Real Humans S01 EP01 [X264] [HD 720p] [FR] [SWE] [SRT FR] [MRPHU].mkv
<-- used in regexp --><------------- discarded --------------------->

> 
> @@ +275,3 @@
> +    /* After removing substrings, ignore non alpha-numeric in the
> +     * end of the string */
> +    while (g_ascii_isalnum (last_char) == FALSE &&
> 
> You should probably be using unicode functions here, no? g_unichar_isalnum()
> and g_utf8_next_char() to skip to the next character.

Thanks!

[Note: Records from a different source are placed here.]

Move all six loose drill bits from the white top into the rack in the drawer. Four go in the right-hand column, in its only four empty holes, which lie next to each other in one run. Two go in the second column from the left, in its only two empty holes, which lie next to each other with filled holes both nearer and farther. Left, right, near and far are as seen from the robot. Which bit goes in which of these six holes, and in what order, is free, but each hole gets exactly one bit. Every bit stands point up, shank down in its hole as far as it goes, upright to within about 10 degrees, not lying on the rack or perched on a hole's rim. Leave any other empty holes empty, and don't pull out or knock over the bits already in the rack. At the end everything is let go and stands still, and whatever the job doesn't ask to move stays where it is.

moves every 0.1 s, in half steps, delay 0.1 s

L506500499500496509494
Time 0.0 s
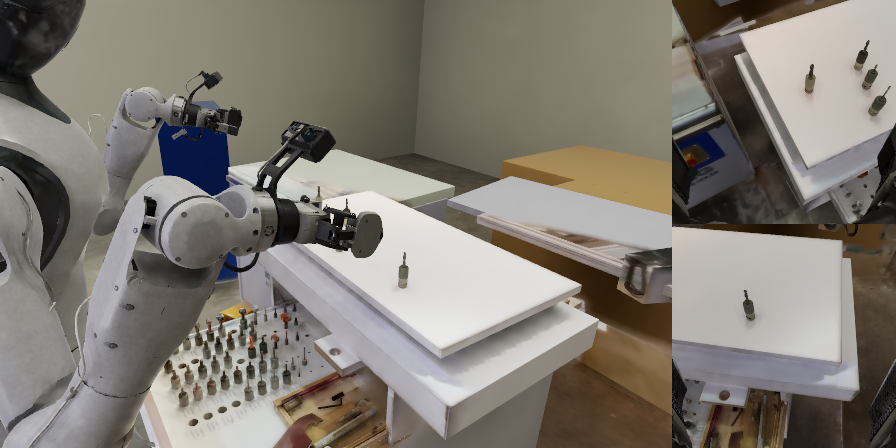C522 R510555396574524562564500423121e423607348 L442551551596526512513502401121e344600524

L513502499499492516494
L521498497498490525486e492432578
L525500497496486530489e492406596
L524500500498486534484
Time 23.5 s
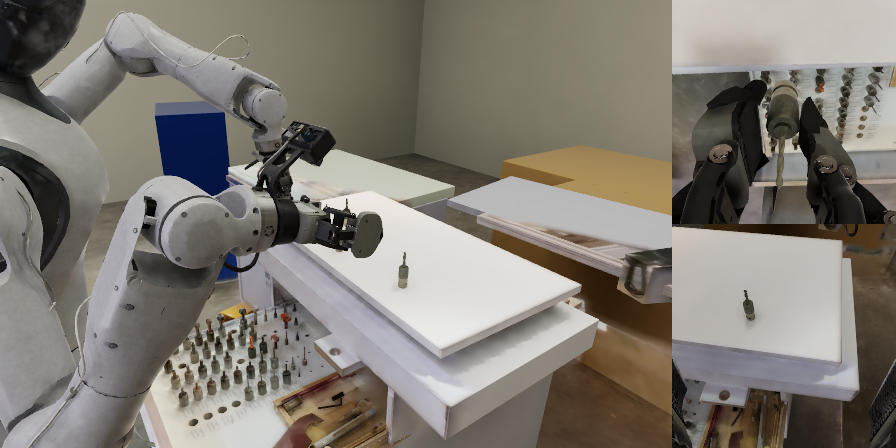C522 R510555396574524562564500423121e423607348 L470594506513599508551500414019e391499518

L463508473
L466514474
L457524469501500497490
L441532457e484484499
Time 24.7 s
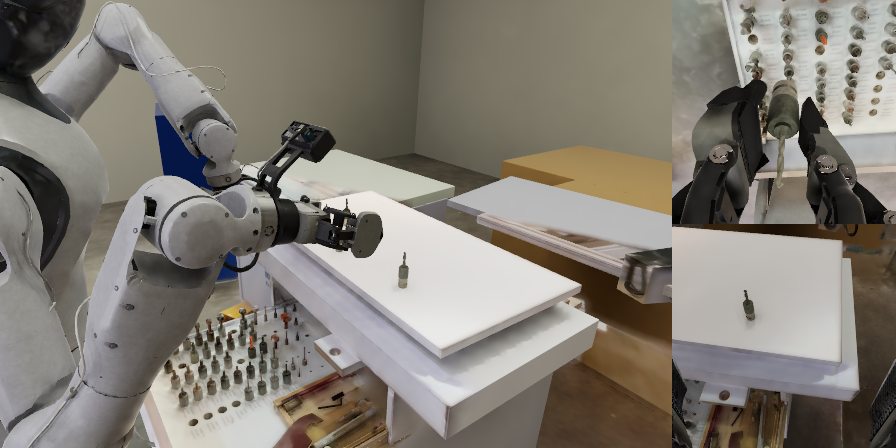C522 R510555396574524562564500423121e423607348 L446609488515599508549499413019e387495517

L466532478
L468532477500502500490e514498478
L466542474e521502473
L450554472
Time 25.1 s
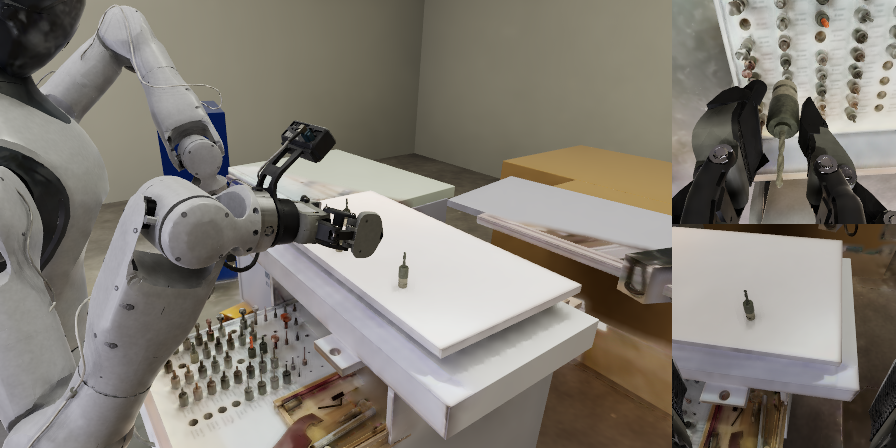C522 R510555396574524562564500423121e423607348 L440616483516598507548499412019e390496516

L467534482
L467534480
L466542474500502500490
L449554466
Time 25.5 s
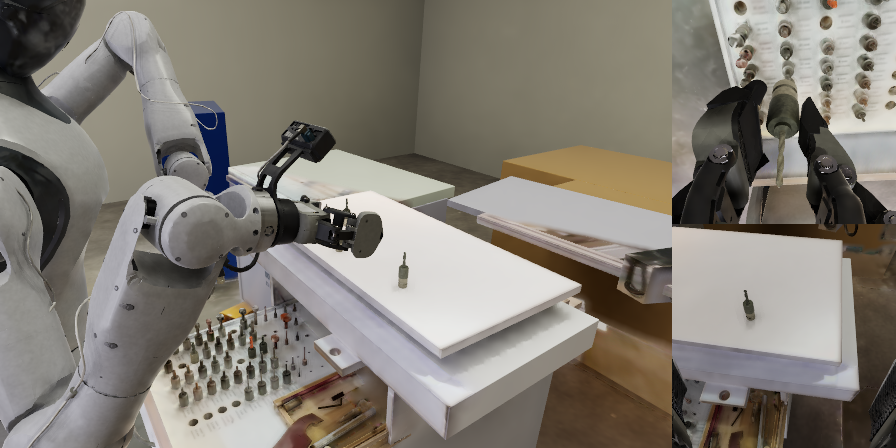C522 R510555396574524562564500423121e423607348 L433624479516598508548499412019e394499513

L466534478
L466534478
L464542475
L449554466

Fixing...
Comment 9 Victor Toso 2014-12-19 19:33:47 UTC
Created attachment 293088 [details] [review]
changes since v1:

- using g_utf8_find_prev_char in the end of the string
- using g_unichar_isalnum instead of ascii
- improve comment

local-metadata: Improve string sanitise

* Do not get substring with a blacklisted word.
* Only allow a few chars to finish the substring.
* Include new blacklist word "x264".
Comment 10 Bastien Nocera 2014-12-19 19:36:52 UTC
Review of attachment 293088 [details] [review]:

Looks good.

::: src/local-metadata/grl-local-metadata.c
@@ +276,3 @@
+     * char in the end of the sanitised string */
+    while (g_unichar_isalnum (*line_end) == FALSE &&
+           *line_end != '!' && *line_end != '?' && *line_end != '.') {

Can you please put one statement on each line, so:
while (g_unichar_isalnum (*line_end) == FALSE &&
           *line_end != '!' &&
           *line_end != '?' &&
           *line_end != '.') {

I found it more readable.
Comment 11 Victor Toso 2014-12-19 19:38:58 UTC
Created attachment 293089 [details] [review]
local-metadata: improve regexp for tv shows

changes since v1:

Combined with test case provided by Bastien
Comment 12 Victor Toso 2014-12-19 20:06:09 UTC
Review of attachment 293088 [details] [review]:

git bz fail :(
pushed as 92141ba9dcecacdca3a8469b4edeaed10237d8ac
Comment 13 Victor Toso 2014-12-19 20:06:57 UTC
Review of attachment 293089 [details] [review]:

pushed as bd2e42a796fcb9b5333f669087863ae0bd8723d4
Comment 14 Bastien Nocera 2015-01-06 00:13:52 UTC
Comment on attachment 292758 [details] [review]
local-metadata: Add a test for more episode formats

Test was already merged into the commit with the fix.